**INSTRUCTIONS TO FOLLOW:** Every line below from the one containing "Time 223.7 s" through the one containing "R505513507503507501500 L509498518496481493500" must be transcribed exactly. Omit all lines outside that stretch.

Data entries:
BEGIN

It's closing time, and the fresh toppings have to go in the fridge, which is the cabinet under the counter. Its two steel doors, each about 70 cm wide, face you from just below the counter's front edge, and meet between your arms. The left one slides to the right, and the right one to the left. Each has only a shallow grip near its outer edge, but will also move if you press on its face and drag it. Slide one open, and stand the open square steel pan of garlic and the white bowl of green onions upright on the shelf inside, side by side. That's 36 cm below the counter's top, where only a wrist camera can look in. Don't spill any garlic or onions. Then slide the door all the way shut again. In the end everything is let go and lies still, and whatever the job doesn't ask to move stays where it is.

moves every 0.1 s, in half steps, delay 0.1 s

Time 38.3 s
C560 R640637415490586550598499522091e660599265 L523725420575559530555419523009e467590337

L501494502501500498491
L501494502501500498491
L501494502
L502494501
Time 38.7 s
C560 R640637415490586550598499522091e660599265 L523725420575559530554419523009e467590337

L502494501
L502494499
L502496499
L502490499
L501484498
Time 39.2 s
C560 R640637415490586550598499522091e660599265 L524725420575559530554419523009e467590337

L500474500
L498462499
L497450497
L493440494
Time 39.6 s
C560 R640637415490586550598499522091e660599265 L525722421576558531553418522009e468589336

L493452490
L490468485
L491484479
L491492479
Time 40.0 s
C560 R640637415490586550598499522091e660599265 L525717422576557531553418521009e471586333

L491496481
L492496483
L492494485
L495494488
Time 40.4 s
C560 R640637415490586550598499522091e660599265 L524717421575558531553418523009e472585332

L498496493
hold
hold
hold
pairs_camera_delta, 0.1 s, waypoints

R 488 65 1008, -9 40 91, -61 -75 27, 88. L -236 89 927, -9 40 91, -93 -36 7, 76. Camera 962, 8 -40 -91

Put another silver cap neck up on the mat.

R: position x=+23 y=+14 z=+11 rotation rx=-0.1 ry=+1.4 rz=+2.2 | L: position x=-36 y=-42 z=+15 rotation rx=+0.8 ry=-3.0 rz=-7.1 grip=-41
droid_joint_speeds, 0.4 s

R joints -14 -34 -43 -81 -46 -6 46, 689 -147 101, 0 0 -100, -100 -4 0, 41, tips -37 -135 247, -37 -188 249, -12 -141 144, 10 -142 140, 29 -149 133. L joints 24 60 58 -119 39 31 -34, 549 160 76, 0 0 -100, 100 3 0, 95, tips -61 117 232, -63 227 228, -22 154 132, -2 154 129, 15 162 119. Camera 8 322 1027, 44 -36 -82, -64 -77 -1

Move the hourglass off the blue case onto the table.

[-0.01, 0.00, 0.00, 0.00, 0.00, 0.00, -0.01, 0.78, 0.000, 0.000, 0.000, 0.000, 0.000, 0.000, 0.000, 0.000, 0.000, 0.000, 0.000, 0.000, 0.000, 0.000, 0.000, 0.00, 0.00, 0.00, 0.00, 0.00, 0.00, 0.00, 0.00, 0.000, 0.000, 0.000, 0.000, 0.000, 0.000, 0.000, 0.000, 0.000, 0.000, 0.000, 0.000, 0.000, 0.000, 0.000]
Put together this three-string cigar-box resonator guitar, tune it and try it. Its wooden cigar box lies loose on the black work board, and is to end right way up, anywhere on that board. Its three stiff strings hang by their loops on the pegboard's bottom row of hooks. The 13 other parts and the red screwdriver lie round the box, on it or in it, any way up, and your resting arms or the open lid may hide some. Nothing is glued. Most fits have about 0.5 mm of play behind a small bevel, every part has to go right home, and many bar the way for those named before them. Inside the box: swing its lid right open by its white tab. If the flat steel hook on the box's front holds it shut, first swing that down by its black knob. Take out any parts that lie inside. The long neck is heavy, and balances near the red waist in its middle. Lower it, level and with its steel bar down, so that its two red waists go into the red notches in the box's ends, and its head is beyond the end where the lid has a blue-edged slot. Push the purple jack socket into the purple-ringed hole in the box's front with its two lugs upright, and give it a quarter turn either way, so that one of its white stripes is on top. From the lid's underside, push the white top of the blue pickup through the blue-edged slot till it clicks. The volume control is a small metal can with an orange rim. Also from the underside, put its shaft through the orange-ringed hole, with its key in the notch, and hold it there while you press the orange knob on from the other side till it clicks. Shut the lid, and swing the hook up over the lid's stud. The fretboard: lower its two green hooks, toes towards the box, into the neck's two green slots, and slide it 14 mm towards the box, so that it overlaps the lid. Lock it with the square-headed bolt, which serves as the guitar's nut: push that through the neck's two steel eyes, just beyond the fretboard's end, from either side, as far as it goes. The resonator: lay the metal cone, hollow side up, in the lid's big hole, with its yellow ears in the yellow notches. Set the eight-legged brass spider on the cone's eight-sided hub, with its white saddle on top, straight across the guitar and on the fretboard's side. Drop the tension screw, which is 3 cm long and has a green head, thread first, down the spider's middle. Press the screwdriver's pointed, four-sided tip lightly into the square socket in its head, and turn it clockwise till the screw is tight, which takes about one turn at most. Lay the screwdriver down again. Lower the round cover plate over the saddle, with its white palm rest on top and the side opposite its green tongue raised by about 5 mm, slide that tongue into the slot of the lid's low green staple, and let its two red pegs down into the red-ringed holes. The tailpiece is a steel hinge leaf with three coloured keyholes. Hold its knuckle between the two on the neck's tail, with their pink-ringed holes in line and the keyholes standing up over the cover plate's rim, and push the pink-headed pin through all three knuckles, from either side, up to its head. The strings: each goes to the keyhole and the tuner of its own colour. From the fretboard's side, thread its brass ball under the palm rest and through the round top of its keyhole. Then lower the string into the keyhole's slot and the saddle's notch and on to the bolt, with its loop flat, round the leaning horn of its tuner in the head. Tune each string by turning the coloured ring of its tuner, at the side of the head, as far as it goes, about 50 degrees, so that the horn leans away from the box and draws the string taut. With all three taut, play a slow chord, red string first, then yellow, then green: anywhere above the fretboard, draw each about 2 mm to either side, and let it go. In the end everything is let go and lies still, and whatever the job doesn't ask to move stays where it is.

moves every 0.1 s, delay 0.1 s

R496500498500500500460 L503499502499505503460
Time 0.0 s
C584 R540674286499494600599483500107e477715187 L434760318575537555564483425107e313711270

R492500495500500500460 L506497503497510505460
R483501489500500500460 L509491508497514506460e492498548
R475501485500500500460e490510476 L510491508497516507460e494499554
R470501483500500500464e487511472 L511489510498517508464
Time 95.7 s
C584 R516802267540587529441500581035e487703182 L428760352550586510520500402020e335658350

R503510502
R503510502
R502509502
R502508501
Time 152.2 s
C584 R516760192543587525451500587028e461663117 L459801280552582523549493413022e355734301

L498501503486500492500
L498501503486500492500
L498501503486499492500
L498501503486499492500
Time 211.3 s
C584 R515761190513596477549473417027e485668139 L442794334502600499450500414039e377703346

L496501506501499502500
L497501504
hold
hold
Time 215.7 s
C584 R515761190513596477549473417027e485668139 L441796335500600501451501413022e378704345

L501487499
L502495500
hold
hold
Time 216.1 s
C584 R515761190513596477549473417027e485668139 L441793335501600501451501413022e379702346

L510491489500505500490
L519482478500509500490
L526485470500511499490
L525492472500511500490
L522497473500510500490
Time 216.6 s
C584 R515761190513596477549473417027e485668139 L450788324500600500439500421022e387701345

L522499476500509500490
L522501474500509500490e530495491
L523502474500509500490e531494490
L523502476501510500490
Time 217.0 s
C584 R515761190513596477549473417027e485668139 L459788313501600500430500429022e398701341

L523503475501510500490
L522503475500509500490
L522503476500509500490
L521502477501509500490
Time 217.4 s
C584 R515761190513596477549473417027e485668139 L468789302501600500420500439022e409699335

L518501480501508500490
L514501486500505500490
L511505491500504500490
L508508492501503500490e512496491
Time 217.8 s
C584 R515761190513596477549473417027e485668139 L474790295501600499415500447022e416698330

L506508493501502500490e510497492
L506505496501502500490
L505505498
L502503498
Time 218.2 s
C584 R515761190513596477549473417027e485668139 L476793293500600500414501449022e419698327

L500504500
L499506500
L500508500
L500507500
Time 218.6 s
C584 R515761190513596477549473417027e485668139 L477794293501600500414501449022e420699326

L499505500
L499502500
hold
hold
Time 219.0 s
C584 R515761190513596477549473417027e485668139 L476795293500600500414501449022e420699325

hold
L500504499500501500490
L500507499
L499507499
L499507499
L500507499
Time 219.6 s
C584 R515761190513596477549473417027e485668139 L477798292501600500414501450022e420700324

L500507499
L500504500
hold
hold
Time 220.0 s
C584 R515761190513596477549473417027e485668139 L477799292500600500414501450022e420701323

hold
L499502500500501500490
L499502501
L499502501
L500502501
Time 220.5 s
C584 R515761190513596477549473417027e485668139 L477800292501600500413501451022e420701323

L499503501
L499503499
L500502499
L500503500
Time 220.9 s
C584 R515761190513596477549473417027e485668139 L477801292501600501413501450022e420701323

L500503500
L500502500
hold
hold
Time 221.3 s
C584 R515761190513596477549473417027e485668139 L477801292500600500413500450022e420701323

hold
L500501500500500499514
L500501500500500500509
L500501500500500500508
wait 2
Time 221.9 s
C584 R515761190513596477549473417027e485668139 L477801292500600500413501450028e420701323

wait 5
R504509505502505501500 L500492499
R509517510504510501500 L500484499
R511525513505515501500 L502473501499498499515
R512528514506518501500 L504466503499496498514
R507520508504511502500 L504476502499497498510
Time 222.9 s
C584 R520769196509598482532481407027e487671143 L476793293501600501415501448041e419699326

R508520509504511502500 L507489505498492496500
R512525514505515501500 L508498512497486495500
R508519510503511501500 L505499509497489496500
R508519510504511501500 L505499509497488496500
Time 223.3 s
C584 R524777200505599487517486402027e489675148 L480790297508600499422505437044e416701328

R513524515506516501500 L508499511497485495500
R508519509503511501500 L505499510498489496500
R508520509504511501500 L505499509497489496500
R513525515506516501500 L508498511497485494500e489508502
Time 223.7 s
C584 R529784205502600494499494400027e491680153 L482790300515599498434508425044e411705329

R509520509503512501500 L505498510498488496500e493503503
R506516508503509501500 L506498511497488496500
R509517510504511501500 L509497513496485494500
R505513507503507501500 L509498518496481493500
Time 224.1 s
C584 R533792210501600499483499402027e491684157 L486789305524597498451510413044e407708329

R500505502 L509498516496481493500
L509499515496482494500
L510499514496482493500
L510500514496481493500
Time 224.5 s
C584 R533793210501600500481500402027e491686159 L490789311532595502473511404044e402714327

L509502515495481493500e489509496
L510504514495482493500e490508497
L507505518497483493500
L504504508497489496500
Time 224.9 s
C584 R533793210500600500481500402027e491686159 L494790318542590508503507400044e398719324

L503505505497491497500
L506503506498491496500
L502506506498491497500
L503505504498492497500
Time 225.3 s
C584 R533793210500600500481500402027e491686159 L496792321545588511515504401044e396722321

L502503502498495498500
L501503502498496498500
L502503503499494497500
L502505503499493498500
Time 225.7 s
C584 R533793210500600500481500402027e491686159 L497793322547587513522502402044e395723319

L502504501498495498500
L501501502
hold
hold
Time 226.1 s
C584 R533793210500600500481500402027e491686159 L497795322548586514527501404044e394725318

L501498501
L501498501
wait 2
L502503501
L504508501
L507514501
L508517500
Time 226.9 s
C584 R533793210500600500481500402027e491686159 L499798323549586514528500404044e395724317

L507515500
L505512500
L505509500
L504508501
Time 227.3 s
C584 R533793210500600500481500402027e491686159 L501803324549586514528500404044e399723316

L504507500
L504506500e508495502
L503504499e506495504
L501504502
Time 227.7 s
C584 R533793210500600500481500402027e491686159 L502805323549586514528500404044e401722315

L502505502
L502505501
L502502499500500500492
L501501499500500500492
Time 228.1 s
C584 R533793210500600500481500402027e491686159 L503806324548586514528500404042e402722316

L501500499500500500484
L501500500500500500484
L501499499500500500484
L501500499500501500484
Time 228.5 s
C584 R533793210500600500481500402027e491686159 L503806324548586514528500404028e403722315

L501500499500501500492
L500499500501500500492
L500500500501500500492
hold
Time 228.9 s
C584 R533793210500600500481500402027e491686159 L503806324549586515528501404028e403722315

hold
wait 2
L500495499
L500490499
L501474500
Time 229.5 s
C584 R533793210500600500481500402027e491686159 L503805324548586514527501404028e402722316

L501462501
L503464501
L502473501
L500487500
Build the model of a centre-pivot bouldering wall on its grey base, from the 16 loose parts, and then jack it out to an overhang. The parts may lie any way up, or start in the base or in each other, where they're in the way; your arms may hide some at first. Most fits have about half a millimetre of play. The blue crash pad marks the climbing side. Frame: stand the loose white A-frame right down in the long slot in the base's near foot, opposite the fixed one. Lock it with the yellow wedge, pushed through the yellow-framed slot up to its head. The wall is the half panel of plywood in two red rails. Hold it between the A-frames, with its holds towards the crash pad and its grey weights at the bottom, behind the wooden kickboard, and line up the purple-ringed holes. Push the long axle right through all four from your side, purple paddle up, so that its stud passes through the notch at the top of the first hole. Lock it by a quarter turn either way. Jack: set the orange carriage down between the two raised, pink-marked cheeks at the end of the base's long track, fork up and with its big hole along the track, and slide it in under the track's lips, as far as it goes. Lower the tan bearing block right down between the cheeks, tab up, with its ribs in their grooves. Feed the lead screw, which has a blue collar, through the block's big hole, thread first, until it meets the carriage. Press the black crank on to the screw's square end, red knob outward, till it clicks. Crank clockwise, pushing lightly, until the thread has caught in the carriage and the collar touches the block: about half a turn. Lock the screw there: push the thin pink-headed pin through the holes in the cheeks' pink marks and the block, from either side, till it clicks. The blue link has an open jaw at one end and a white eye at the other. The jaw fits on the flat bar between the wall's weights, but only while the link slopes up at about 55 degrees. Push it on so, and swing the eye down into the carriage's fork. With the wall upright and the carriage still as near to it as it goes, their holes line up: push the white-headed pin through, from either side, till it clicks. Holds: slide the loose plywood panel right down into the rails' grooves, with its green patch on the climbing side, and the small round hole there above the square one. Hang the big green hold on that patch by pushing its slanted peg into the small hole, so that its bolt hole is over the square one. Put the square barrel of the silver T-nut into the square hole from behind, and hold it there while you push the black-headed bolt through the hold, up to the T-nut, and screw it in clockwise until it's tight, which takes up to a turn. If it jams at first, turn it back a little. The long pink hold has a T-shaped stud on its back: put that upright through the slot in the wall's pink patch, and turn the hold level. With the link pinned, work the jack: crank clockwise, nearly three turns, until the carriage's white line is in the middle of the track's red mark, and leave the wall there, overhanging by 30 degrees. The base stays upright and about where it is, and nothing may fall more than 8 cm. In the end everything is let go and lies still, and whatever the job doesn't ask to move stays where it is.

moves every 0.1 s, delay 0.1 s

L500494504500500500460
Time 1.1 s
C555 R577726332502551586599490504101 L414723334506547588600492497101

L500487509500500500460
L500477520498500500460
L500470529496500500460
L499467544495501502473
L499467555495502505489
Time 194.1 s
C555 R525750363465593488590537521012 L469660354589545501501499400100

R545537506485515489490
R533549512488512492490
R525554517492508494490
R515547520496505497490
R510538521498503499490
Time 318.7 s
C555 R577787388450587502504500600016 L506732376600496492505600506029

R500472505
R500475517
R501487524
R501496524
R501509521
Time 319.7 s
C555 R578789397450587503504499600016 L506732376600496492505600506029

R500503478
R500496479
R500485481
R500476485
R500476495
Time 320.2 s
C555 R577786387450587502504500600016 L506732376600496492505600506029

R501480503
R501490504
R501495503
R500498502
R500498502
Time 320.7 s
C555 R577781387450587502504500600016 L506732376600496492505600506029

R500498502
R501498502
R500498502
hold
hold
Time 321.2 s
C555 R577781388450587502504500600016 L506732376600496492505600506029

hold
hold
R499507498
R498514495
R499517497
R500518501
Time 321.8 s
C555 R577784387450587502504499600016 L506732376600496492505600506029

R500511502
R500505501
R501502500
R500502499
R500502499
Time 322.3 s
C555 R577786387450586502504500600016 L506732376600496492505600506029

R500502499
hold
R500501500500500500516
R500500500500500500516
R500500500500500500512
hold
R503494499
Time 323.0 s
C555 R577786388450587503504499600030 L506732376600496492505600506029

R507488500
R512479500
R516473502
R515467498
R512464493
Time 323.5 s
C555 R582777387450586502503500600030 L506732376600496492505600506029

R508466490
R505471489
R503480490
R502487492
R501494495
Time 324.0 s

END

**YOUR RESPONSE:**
Time 223.7 s
C584 R529784205502600494499494400027e491680153 L482790300515599498434508425044e411705329

R509520509503512501500 L505498510498488496500e493503503
R506516508503509501500 L506498511497488496500
R509517510504511501500 L509497513496485494500
R505513507503507501500 L509498518496481493500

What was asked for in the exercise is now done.